Design/methodology/approach - The comparisons were made through a literature review, study of the vendors' websites, several interviews and personal usability testing of each tool.
Findings - The tools each have their strengths and weaknesses, and a decision of which tool is most appropriate for an institution varies depending on the institution's needs and current situation.
Originality/value - A literature review shows that no study has yet been conducted comparing these three discovery tools, and few comparative studies of discovery tools have been published recently.
What is a discovery search tool?
Increasingly, libraries find themselves competing for the attention of students with big search engines such as Google and Google Scholar, and the result is an increased adoption of tools that allow users to search all library resources from a single search point. In the early 2000s, the tool that was used by libraries to compete with Google was the federated search, a single entry point which provided results from many databases. While this solution did look and feel more like a Google search, the relevancy ranking, ability to limit and interface were all less than satisfactory for quality library resource searching. The issue was compounded by the release of Google Scholar in 2004, which provided increased competition with library resource searching (Asher et al., 2013).
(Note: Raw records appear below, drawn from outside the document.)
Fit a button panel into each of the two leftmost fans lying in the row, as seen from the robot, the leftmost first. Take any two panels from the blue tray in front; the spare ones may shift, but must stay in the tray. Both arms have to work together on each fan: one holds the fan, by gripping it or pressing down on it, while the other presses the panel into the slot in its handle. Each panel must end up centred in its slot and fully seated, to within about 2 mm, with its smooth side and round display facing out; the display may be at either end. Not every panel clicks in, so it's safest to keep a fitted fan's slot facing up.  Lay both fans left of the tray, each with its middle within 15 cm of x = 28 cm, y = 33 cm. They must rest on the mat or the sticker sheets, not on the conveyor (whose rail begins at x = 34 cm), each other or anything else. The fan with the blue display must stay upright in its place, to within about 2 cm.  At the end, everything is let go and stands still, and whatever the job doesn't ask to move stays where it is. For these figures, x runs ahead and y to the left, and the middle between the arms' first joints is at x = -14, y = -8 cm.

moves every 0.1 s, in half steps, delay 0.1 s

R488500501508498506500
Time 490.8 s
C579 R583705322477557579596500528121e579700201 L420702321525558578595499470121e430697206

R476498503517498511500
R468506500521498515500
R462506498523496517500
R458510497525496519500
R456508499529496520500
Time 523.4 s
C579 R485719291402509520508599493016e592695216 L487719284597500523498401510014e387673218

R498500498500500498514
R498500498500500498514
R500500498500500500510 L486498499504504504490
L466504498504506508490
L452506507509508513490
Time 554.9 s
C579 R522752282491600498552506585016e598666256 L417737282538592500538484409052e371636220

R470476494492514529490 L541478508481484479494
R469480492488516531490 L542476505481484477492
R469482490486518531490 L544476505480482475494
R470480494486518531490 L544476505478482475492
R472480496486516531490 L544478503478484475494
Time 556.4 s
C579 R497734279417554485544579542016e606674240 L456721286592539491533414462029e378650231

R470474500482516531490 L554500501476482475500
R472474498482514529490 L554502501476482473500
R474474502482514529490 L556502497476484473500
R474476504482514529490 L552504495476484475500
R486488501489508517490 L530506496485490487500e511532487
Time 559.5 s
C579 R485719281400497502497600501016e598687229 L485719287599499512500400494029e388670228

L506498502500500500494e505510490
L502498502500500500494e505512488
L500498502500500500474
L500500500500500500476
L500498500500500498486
The situation changed with the release of the first discovery tool, OCLC's WorldCat Local, in 2007, followed closely by Serials Solutions' Summon in 2009 (Asher et al., 2013). Both EBSCO Discovery Service and Ex Libris' Primo were then released in 2010 (Rowe, 2010). A discovery tool can be defined as "web software that searches journal-article and library-catalog metadata in a unified index and presents search results in a single interface" (Fagan et al., 2012). Unlike a federated search tool, discovery tools import metadata into one central index and apply a single relevancy ranking and search algorithm...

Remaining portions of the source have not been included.